In the orchard, we have an imitation bird call that releases predator bird screams to scare away the smaller birds that eat our fruit. I nearly fell off the ladder when the system suddenly kicked in and hawks screeched in my ear yesterday. At least my phone wasn’t pinging. Anne Morrow Lindbergh didn’t have an iPhone to stretch her any further than she was already stretched. Sometimes I want to throw my iPhone across the orchard. Sometimes I leave it at home to give myself a break. It’s hard to choose peace, grace, and simplicity over hawks, work, and praise. Who wants to be a small bird in the orchard?
Maybe I do.
I haven’t quite decided. I asked a friend who prays for me to pray that I wouldn’t work too hard this summer. I told myself I wouldn’t write a thing during harvest this year and then I signed up with an editor to finish my memoir. I’m not really writing, I tell myself as I rewrite before and after my chores in the orchard. My whirlwind cleaning the house. My leaps and bounds into the car to drive the boys hither and yon, which really means here and there or to and fro. The language may change, but a woman being fractured by demands from all directions remains the same.

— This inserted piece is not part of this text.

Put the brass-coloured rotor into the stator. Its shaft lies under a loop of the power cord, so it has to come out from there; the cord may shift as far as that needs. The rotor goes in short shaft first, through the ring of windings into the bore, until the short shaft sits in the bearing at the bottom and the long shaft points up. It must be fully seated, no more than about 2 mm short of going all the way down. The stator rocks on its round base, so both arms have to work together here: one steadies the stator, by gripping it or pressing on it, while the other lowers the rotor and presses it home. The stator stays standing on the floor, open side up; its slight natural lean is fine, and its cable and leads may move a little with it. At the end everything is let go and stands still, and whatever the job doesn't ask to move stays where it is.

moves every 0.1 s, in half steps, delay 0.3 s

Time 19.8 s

“I find that my frame of life does not foster simplicity,” says Anne. “The life I have chosen as wife and mother entrains a whole caravan of complications.” A few pages of observations later, Anne says, “This is not a life of simplicity but the life of multiplicity that the wise men warn us of. It leads not to unification but to fragmentation. It does not bring grace, it destroys the soul. And this is not only true of my life, I am forced to conclude; it is the life of millions of women in America. I stress America, because today, the American woman more than any other has the privilege of choosing such a life. Woman in large parts of the civilized world has been forced back by war, by poverty, by collapse, by the sheer struggle to survive, into a smaller circle of immediate family life, immediate problems of existence. The American woman is still relatively free to choose the wider life.”
A friend of mine who does missionary work in Africa has noticed and lamented the American woman’s wider life. The deep fragmentation of women here. “Overall, African women are happier in their villages, in the sunshine, barefoot with their families, says my friend, Emily. “Their lives are simple and they smile so much more than we do. I love Africa.”
Over and over I have tried to simplify my life and I find I can’t even simplify my closet, but I’m usually barefoot in my house, and I’m learning I may not ever have a simple life, but I can have simple moments. I can walk out into the orchard and pick a peach. Return to my kitchen sink, wash it, and take a bite, letting the juice drip into the drain as I stare out the window at the orchard, throwing up a heartfelt little prayer to Jesus who gives us grace and peace.